Another analogy is that of following verbal directions or a printed map. If you manage to get so lost that neither you nor your advisors can even identify where you are – perhaps right off the map – then you find your self in a ‘leaving no one to pick up the trail’ situation. Recently I heard the example of one of my son’s staff trying to make connections with a ride provider who was to pick him up in Brandon, Manitoba. The would be passenger didn’t show up on time but phone discussions meant to home him in on a certain Brandon location eventually revealed that he thought he was in Brandon but he was actually in Dauphin. A worker familiar with both centers eventually twigged as to what was going on. The lost man had passed through Brandon and kept going. Blunders happen! Only 100km off target! If connecting with a ride provider was the goal, the efforts to home in were impacted greatly by a very basic and faulted ‘thought packet’! The man knew he was in a town, and his theory was that it was Brandon. What if the man had been so ‘lost’ when he was trying to connect, that he assumed he was in Brandon, but he was actually in Dothan, Alabama. Truly, it would have become difficult if not impossible for the wise to pick up the trail!

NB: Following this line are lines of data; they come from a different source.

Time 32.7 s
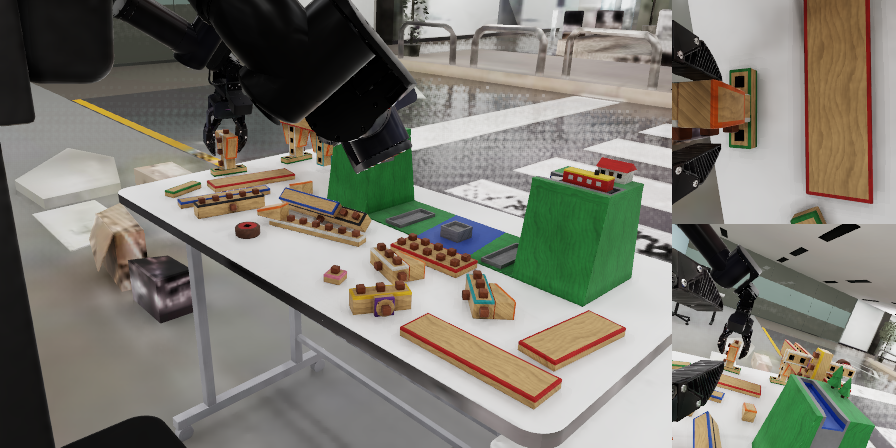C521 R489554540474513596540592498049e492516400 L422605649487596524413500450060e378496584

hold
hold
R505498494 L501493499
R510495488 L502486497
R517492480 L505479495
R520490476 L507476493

Consider some rather foundational mental packets that have infected the herd and had a major impact on many areas. The belief that the sun rotated around the earth. Galileo got into friction on that one. The belief that the earth is flat. Amazingly that mental packet isn’t extinct. Failure to appreciate the effects of relativity on GPS technology – mentioned earlier. Failure to consider the chemical mechanisms connected with Freon 12, the wonder compound that made household refrigeration practical, was then produced in huge volumes for multiple applications, but was destroying the earth’s ozone layer. Charles Kettering, the technical brain who helped General Motors grow large, flubbed on that one. Belief that cholera was caused by getting a chill on the abdomen. Look up the amusing story on that one on Wikipedia - cholera belts were real. Belief that the earth is only 6000 years old. Still going strong in many circles. Belief that Columbus was the first significant old world traveller with sufficienct technical umph to make contact with North America. Case out how Mi’kmaq hieroglyphics are so similar to Egyptian hieroglyphics and check how Pierre Maillard documented the writing style prior to the deciphering of the Rosetta stone and then consider if a modern heretic like Barry Fell deserved the ridicule he endured. Fell was not a ‘Columbus first’ advocate!

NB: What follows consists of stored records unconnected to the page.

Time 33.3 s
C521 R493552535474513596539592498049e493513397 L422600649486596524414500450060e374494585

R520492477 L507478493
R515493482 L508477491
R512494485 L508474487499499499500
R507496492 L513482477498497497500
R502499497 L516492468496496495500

A vital reality clue that a true Sherlock is aware of, is that many herd mental failings, that allow destructive mental viruses to infect human herds, develop over a time period that is greater than a human lifetime. ‘Reality disconnects’ can gradually develop and then, when a certain pathologic mental virus comes along, a huge segment of the herd is vulnerable and you have a ‘mental viral pandemic’. And one negative infection can set the herd up for further negative infections until such time that the herd thinks it is in Brandon but it is really in Dothan. And then, no one can pick up the trail of wisdom.

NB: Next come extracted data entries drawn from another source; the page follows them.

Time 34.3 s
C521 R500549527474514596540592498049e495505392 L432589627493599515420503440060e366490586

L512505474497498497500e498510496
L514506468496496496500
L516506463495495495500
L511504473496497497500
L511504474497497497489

Due to the vital reality of ‘slow, intergenerational development’, those who care little for observation of history, are unaware that there is a problem. Like two butterflies on a tree, one asks the other “Do you think this object we are sitting on is alive?” And the second butterfly says “I have been around it all my life and I have never seen it move.” Many herd attitudes are taken as factual reality simply because members of the current herd are unaware of any other outlook. And that may be a serious mistake, if you see a value to being in touch with reality. Usually there are simple, reoccurring, day to day ‘warning’ situations that an observant person can notice, yet few do. But these simple hints can and should trigger deeper explorations into the past and that action, if taken, often yields surprising and helpful revelations. George Santayana apparently coined the often copied phrase “Those who can’t remember the past are condemned to repeat it.” And often that means that bitter lessons are forgotten and then relearned via the hard logic of experience. Sort of like a negative mental virus repeatedly surfacing where immunity is lost over time.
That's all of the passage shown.